McDougall asked Markham why there’s no mention of the transfers from the Library Foundation in board minutes until 2013, even though they started in 2011.
“Well, the reason why it came up in 2013 is because we had to start turning over documents,” Mayfield said.
A federal grand jury began sending out subpoenas for documents in 2013, according to court records.
Markham tried to explain to McDougall that they didn’t report the transfers from the Library Foundation because they didn’t report when other jazz orchestra board members gave the orchestra money either. But then Markham acknowledged knowing it was different for him and Mayfield, because they were in charge of both entities.
“There is a big difference, however, between other sources of money that we brought in and this one because we did not sit…I didn’t sit on the Poorman Family Foundation board, right? I don’t have a business with (former Jazz Orchestra board member) Kevin Poorman, so I knew this was a specific situation,” Markham said.
Shortly after McDougall recorded his interviews with Markham in 2016 and 2017, FBI agents asked him for the recordings and some of the financial records he had collected as a part of the state’s investigative audit of the New Orleans Jazz Orchestra.
Markham’s defense attorney, Sara Johnson, argued at a hearing Thursday before U.S. District Judge Jay Zainey that McDougall had coordinated the interviews with the FBI and, therefore, violated Markham’s constitutional rights to privacy and due process by acting as an agent of the federal government without notifying him.
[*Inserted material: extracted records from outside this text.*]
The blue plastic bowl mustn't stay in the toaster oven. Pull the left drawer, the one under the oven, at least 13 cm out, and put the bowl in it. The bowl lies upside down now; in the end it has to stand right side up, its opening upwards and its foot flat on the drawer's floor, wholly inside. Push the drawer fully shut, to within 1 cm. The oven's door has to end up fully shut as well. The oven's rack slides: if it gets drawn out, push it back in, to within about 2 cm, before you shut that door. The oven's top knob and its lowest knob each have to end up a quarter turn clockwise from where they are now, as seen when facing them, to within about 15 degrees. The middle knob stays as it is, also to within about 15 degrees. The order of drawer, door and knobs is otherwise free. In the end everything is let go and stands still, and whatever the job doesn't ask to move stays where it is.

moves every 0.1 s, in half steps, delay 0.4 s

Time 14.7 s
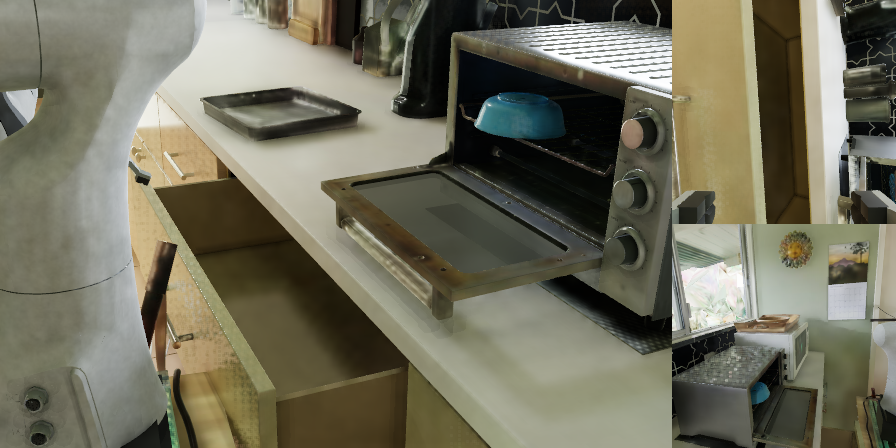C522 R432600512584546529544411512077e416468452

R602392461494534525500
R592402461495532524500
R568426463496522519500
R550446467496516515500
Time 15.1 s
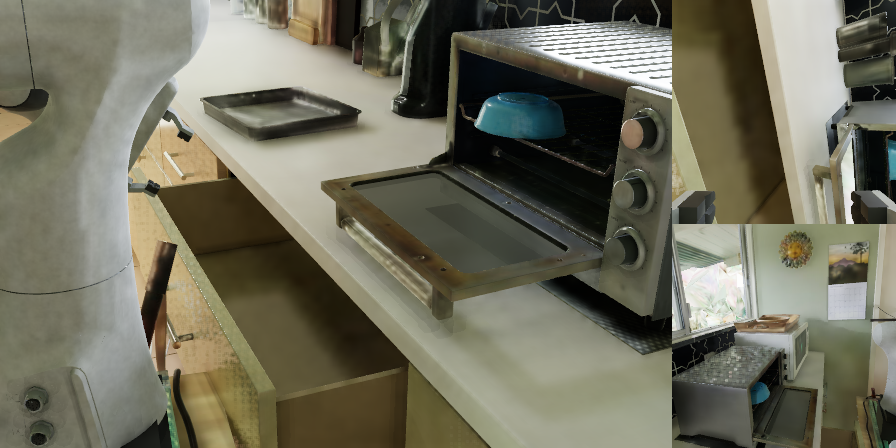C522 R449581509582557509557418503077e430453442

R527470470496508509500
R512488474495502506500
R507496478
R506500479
“Markham asked, ‘What are you looking at here?’ and McDougall lies to him” by claiming not to know, Johnson said. She asked Zainey to let her cross examine McDougall and FBI agent Courtney Lantto to show they were working together, essentially to get Markham to meet without a lawyer and say things he wouldn’t have told federal investigators if he knew he was the target of a criminal probe.
But all of McDougall’s interviews came after a series of exclusive reports by WWL-TV, beginning in May 2015, that exposed the transfers from the library charity to the jazz orchestra, as well as Mayfield’s use of money for lavish trips and expensive hotel stays, meals, alcohol and limo rides, as well as for a $15,000 gold-plated trumpet.
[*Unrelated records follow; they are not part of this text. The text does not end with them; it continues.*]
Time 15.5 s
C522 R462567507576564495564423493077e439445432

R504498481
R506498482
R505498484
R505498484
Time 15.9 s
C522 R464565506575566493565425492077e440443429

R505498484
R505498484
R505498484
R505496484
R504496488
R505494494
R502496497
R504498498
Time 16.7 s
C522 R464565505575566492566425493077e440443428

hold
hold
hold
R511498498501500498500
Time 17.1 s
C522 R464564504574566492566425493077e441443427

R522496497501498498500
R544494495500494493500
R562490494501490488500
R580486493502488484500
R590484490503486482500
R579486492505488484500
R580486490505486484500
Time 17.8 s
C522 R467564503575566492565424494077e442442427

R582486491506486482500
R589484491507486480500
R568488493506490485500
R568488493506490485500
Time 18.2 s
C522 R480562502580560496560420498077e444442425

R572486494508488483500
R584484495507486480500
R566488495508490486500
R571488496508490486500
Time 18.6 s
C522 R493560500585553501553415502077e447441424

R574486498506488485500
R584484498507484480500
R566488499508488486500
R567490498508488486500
Markham had already done an interview with WWL-TV about the allegations of self-dealing, and the station had already reported that a federal grand jury investigation was under way, before the Louisiana Legislative Auditor launched its investigation.
On June 4, 2015, a month after WWL-TV’s first story broke, the Metropolitan Crime Commission requested the investigative audit by the Louisiana Legislative Auditor. The MCC had made a similar request in 2013 that was turned down, court records show. The transcripts also show that McDougall disclosed to Markham the first time they met that his office had received a complaint from the MCC.
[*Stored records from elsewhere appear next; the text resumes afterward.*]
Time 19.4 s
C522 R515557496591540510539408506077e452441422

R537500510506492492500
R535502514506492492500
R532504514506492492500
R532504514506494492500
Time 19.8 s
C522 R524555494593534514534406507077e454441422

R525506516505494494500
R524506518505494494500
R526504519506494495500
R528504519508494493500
But Zainey said McDougall’s conduct – “the secret taping, his four meetings with the government, that’s what bothers me.” The judge gave prosecutors and the defendants 10 days to file further arguments about whether he should hold an evidentiary hearing.
Assistant U.S. Attorney Theodore Carter III said it was “my understanding the government didn’t know” beforehand that McDougall would be recording his interviews with Markham, which is not a typical practice for state auditors.
But Carter argued it wouldn’t have violated Markham’s constitutional right to privacy or due process, either way. Carter argued that Markham was required to speak with the state auditors because he ran the jazz orchestra and it had received public funds, so there was no expectation of privacy.
WWL-TV reached out to the Legislative Auditor's office for comment.
“Considering this is currently in litigation, we decided it’s best not to discuss this until the court concludes what it’s doing,” said Assistant Legislative Auditor Roger Harris, the director of investigative audit.
Carter called the defendants’ desire to interrogate McDougall and the FBI agent about how much they coordinated their efforts “a fishing expedition.”